Hockey History

The Hamilton Forum – Chapter Two
After 14 years, Red Wings name dropped in Hamilton
Final Forum owners buy team and building in 1974, rename club the
Fincup
Once the pride of Hamilton, the 1974 Red Wings
of the Ontario Hockey Association Major Junior A league was not
the powerhouse it had been in the 1960s.
The team was purchased by Nick Durbano in 1970, and the franchise
had problems at the gate and on the ice.
Durbano had also purchased the Barton Street Forum at the same
time.
The former Memorial Cup winners had a dismal showing for several
years, mired in or near the cellar of the division during the Durbano
ownership. Attendance at the Forum had also plunged, with a 1000-fan
night a rare occurrence.
Even after only two years of operation, Durbano was loosing money.
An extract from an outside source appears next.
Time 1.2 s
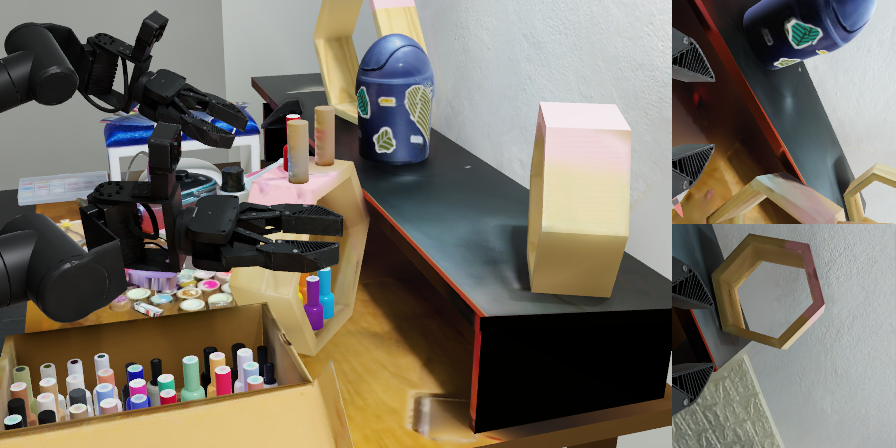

“It costs about $125,000 a year to run this hockey club,” Durbano
said in 1972. “And to break even you have to draw close to
2000 fans for every home game. On the hockey I’m losing.
But the whole thing is self-sustaining because of college hockey,
wrestling, the roller derby, public skating, and rental for recreational
hockey. I couldn’t afford the hobby of a Junior A club.”
At the time the Forum was up for sale, listed by the Hamilton
real estate firm of Finochio and Cupido. Durbano was hoping to
take his team to a new facility yet to be built on the Hamilton
Mountain.
The city was also applying pressure with its rezoning and rehabilitation
of a large area of the north end of the city, known as the Gibson
Neighborhood. The Forum was situated right in the middle of this
redevelopment.
“If this plan is approved and becomes a law before I can
sell,” said Durbano,” then the sketches they’ve
shown me indicate that Hamilton Forum will become a community center.
In other words, the city will be expropriating it.”
While the city’s plan never amounted to much, the Forum
was still listed for sale. That sale took place n May of 1974.
Brothers Mario and Ron Cupido, and Joe Finochio bought the then
60-year old facility along with the Red Wing franchise.
Right from the start, the new owners were looking for another
location to house their new hockey team.
“It’s not a long-range plan,” Mario Cupido said
at the time about staying in the Forum. “We hope the club won’t
have to play in the Forum for more than one year, two, at the most.”
While the new owners replaced boards, wire screenings with unbreakable
glass and refurbished the dressing rooms, the Red Wings opened
their 70-game 1974-75 season late in September against the Sault
Ste. Marie Greyhounds.
The new owners were optimistic.
“We’re going to run a first class organization,” noted
Mario Cupido. “We’re going to make young hockey players
want to come to Hamilton.
“People who haven’t been in the Forum for years say
they’ll be back. And I think with the kind of a team we’re
going to have they’ll keep coming back.”
The team did not have a good year, finishing 11th in the standings
with a 16-49-5 record. And changing the team’s name from
the Red Wings to the Fincups in the season did not give the franchise
the boost it needed.
The Fincups would be a Hamilton franchise for the next four seasons,
even though it played in Saint Catharines for one year.
The Red Wings name of the franchise, which started in 1960 after
the club was renamed from the Hamilton Tiger Cubs, stayed with
the club for 14 years until it became known as the Fincups, and
several other names. The Red Wings name returned to Hamilton hockey
in 2002 as the city’s Junior A hockey team.
And the Forum? It was demolished in 1976.